La réaction du public

La commission d'enquête ne désigne pas de coupables dans cette affaire, mais l'opinion publique tient le capitaine Abram Kean responsable du décès et des blessures qu'ont subies les hommes du SS Newfoundland. Les journaux publient des lettres qui le condamnent pour sa décision d'abandonner les hommes sur la glace dans des conditions météorologiques de plus en plus exécrables. Le 5 mars 1915, le quotidien Mail and Advocate fait paraître une pétition réclamant de la police des accusations de négligence criminelle contre le capitaine. En moins d'une semaine, 6000 personnes la signent. Le 11 mars, Abram Kean gagne son procès en diffamation contre cette publication, mais ne gagne toujours pas la sympathie de la population. Cette nuit-là, 1000 personnes défilent au centre-ville de St. John's pour le forcer à la retraite. Ces protestations sont vaines. Abram Kean embarque sur le Florizel le lendemain pour une autre chasse au phoque. Il poursuit cette activité pendant encore 20 ans. En 1934, il reçoit l'Ordre de l'Empire britannique pour avoir rapporté dans sa carrière un million de peaux de phoque.

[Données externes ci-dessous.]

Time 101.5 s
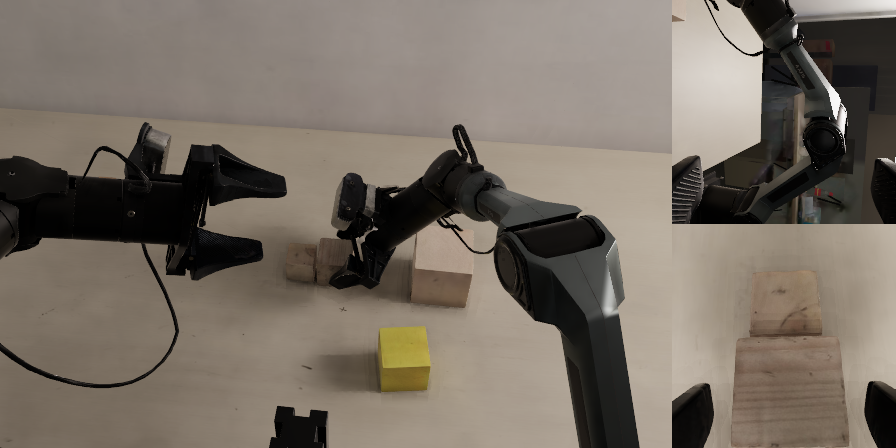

Le capitaine Abram Kean, s.d.
Le capitaine Abram Kean, s.d.
L'opinion publique déclare le capitaine Abram Kean moralement responsable du décès et des blessures qu'ont subies des membres de l'équipage du SS Newfoundland.
Photographe inconnu. Avec la permission de la Division des archives et collections spéciales (Coll. 115 16.04.026), bibliothèque Queen Elizabeth II, Memorial University of Newfoundland, St. John's, T.-N.-L.

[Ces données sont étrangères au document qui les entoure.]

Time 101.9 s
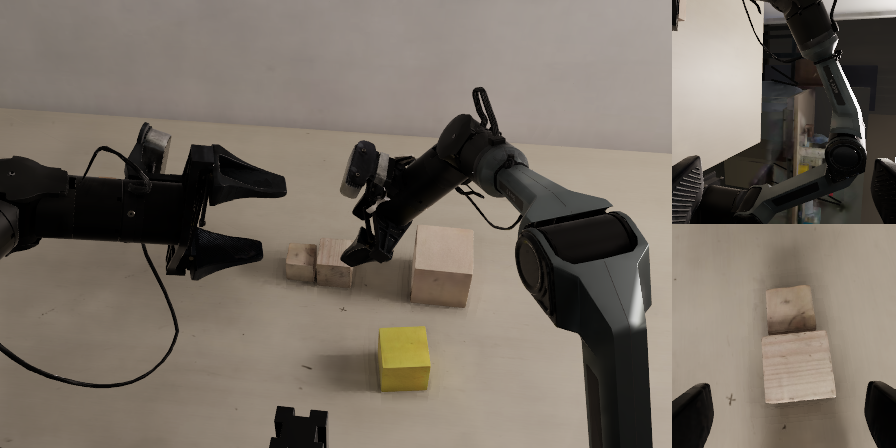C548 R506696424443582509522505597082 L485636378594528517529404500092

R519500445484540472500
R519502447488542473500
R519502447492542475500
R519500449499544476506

Contrairement à la tragédie du Newfoundland, la disparition du Southern Cross demeure un mystère, sans survivants ni journal de bord pour l'expliquer. L'enquête du tribunal maritime précise que le navire a fait naufrage le 31 mars au cours d'un blizzard, mais rien ne permet de l'affirmer ou d'en confirmer la cause probable. Cette catastrophe a inspiré un grand nombre de chansons, de rumeurs et d'histoires qui font référence à des forces naturelles ou surnaturelles qui seraient responsables de la perte du navire, ou encore qui proposent des indices sur le lieu possible de son dernier repos. Pour certains historiens et historiennes, tous ces récits ont permis aux familles, aux amis et à la collectivité de mieux comprendre et accepter un drame effectivement inexplicable.